As a final note, I looked at the House of Commons Briefing Paper ‘Relationships and Sex Education in Schools (England)’, published 28 February 2019, and searched for the word ‘promote’. The word is used in two ways, grammatically positive and negative:
- Apparently without irony, the document states that schools should ‘actively promote’ British values and the specified principles, that the RSE guidance should be promoted to schools and governors.
- The document counters views that particular relationship types should be ‘promoted’ e.g. ‘It doesn’t promote…any particular sexual orientation’; ‘schools are not required to promote same-sex marriage’.
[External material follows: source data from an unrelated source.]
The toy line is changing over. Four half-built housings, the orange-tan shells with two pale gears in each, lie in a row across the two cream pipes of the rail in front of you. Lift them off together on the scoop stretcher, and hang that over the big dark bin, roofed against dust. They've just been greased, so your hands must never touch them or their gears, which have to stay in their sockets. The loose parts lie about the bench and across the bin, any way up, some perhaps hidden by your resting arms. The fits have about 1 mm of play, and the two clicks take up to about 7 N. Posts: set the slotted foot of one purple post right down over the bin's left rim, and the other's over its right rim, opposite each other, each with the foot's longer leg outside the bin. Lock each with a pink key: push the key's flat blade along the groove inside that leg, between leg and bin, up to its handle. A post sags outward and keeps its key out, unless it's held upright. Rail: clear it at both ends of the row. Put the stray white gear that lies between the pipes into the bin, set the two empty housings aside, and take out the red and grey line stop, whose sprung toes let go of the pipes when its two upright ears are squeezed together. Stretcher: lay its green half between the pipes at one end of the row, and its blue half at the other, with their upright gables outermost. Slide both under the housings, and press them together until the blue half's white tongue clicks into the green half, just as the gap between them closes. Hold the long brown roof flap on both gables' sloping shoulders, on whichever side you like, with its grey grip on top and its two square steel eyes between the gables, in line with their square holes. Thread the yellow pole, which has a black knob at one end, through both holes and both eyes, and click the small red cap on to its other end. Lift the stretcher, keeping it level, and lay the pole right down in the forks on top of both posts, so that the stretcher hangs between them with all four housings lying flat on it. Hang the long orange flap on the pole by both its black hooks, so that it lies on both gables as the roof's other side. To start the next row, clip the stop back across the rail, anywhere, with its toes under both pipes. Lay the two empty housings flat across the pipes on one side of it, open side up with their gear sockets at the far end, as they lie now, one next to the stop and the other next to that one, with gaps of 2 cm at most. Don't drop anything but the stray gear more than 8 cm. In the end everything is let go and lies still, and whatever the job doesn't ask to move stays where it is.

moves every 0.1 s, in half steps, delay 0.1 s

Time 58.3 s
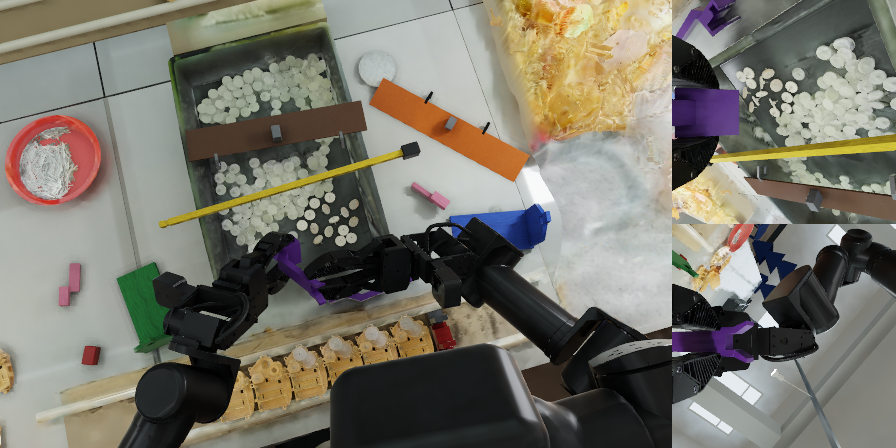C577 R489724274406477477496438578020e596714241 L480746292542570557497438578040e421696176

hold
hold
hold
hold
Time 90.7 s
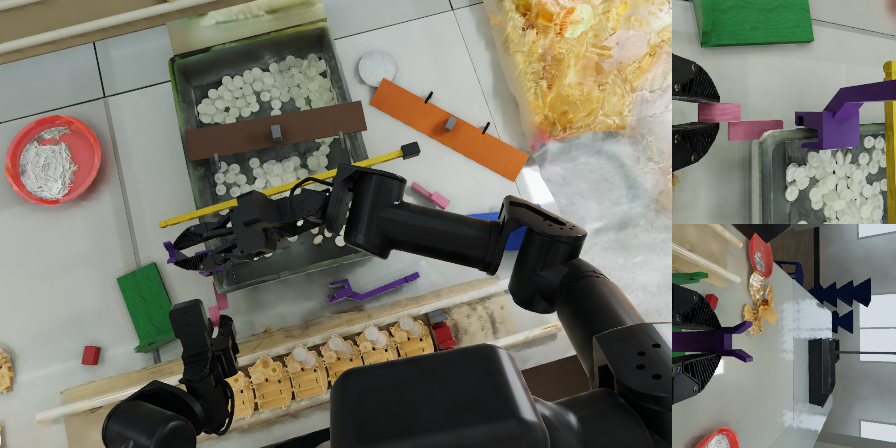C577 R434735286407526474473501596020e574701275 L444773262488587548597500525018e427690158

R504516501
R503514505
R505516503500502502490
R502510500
The document appears to interpret ‘promote’ as meaning ‘say that one thing is better than the alternatives’ i.e. schools are required to say that ‘British values’ are better than the (unspecified) alternatives but they should not say that one sexual orientation is better than any other. The latter advice may be given with benign intent, but, as Prof Sauntson pointed out, the history of the ‘promote…sexuality’ collocation gives the phrase unfortunate connotations. Given the confusion over the word, it might be better avoided and less ambiguous advice given.
The No Outsiders books referred to:
Odd Dog Out by Rob Biddulph (Harper Collins Children’s Books 2016).
Julian is a Mermaid by Jessica Love, (Walker Books 2018).
And Tango Make Three by Justin Richardson and Peter Parnell, illustrated by Henry Cole (Simon & Schuster 2007).